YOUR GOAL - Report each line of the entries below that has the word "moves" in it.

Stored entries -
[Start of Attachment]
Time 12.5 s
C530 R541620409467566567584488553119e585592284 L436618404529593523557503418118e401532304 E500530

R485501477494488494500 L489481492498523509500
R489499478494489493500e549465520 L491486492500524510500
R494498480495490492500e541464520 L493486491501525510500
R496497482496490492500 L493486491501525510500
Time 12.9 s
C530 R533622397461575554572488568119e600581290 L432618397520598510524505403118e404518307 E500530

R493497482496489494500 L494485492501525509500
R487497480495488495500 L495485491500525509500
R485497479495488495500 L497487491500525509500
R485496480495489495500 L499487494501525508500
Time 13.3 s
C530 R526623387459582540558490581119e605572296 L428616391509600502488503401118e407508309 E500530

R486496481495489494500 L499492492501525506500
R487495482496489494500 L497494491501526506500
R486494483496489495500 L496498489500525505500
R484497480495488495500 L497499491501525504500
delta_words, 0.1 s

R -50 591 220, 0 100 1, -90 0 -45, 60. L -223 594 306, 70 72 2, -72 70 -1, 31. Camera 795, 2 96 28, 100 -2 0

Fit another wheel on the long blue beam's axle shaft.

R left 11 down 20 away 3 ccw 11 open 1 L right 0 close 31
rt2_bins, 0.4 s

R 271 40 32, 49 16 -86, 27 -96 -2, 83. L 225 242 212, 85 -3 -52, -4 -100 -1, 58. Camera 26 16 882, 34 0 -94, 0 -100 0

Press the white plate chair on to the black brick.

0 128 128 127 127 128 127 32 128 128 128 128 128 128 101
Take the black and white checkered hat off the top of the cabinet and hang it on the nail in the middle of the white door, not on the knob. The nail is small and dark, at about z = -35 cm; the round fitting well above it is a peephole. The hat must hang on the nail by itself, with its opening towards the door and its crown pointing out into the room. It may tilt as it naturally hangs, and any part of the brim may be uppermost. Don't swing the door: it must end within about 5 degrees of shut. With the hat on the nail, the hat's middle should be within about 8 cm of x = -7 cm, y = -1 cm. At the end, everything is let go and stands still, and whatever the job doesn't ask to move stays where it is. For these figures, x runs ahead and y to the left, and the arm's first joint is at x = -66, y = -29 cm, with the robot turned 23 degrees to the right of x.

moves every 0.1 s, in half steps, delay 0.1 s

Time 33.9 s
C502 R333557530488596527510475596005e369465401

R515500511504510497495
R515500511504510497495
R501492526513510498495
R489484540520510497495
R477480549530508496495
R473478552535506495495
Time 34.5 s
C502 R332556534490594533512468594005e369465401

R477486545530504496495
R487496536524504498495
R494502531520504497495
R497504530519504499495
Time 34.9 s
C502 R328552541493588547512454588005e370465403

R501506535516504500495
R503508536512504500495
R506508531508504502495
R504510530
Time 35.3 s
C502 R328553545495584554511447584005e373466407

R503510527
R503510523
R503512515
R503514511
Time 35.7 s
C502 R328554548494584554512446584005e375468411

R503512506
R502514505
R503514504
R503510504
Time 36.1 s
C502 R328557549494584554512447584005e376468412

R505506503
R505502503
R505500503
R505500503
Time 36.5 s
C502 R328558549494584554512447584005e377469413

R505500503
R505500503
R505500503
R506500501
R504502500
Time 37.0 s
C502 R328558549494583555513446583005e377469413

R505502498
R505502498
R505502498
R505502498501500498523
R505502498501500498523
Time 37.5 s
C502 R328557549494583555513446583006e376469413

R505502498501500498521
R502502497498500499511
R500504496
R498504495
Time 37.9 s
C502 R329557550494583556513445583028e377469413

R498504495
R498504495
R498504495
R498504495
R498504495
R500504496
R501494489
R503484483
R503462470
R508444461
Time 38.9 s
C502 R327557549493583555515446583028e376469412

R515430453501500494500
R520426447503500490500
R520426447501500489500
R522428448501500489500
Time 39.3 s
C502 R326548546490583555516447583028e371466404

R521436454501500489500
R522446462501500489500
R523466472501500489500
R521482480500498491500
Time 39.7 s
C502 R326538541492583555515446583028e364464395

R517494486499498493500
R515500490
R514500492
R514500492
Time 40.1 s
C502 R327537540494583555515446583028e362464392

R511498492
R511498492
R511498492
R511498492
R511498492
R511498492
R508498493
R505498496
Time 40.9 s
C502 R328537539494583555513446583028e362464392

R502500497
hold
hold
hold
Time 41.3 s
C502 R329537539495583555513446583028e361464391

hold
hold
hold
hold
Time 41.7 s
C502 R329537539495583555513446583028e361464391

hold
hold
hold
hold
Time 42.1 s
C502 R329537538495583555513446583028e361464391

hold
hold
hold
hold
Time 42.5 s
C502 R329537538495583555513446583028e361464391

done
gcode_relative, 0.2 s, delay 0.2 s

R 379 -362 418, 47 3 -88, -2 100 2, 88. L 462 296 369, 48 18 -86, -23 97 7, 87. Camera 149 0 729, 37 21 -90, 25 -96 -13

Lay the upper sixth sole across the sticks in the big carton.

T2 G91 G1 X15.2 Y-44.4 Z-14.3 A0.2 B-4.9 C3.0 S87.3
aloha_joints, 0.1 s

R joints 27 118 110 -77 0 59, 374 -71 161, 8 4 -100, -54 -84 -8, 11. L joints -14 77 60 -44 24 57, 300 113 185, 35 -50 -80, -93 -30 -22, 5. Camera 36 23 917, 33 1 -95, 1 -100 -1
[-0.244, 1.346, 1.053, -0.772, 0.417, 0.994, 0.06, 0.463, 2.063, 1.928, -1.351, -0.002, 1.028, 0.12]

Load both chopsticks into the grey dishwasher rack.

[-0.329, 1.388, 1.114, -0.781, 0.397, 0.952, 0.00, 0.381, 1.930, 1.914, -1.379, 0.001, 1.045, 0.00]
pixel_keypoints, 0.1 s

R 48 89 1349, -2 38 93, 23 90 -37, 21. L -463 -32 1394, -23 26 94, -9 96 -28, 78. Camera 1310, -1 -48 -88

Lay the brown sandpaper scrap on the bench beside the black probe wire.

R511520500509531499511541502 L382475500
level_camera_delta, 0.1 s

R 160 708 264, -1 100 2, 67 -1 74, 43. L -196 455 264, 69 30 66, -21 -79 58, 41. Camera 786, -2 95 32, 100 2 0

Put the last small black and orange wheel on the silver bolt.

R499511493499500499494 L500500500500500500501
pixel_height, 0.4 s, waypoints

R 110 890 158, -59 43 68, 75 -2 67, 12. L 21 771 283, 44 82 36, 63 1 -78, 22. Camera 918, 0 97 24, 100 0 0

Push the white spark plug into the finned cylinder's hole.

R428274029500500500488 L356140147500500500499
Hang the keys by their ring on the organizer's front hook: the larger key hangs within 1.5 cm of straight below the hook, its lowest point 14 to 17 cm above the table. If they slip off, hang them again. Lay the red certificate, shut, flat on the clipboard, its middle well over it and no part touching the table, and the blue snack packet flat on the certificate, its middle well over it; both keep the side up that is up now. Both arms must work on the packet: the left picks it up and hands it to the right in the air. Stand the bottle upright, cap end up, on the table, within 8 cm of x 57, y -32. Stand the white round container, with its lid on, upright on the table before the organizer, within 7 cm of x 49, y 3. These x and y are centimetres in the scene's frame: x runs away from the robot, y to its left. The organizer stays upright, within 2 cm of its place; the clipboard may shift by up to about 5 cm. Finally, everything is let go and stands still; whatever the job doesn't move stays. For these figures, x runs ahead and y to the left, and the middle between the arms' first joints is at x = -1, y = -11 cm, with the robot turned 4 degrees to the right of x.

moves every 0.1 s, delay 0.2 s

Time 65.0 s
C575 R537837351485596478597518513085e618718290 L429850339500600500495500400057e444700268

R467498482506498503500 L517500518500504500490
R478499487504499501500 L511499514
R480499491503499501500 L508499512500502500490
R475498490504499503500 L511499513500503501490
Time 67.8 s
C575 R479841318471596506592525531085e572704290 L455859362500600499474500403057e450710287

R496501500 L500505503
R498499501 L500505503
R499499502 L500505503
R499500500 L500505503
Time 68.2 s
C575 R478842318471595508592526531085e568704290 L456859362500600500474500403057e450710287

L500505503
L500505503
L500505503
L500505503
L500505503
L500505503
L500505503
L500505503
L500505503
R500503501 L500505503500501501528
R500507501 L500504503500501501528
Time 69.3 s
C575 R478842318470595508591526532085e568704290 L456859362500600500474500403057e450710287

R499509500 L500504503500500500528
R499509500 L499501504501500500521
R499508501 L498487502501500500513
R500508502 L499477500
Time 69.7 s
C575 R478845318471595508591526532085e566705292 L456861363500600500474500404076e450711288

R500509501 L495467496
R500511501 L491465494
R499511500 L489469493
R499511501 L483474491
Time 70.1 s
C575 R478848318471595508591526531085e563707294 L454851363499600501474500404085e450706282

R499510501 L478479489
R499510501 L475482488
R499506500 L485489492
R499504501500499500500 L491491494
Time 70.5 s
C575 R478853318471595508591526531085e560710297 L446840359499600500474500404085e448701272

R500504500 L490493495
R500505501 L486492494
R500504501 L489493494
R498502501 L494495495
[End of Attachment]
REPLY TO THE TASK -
moves every 0.1 s, in half steps, delay 0.1 s
moves every 0.1 s, delay 0.2 s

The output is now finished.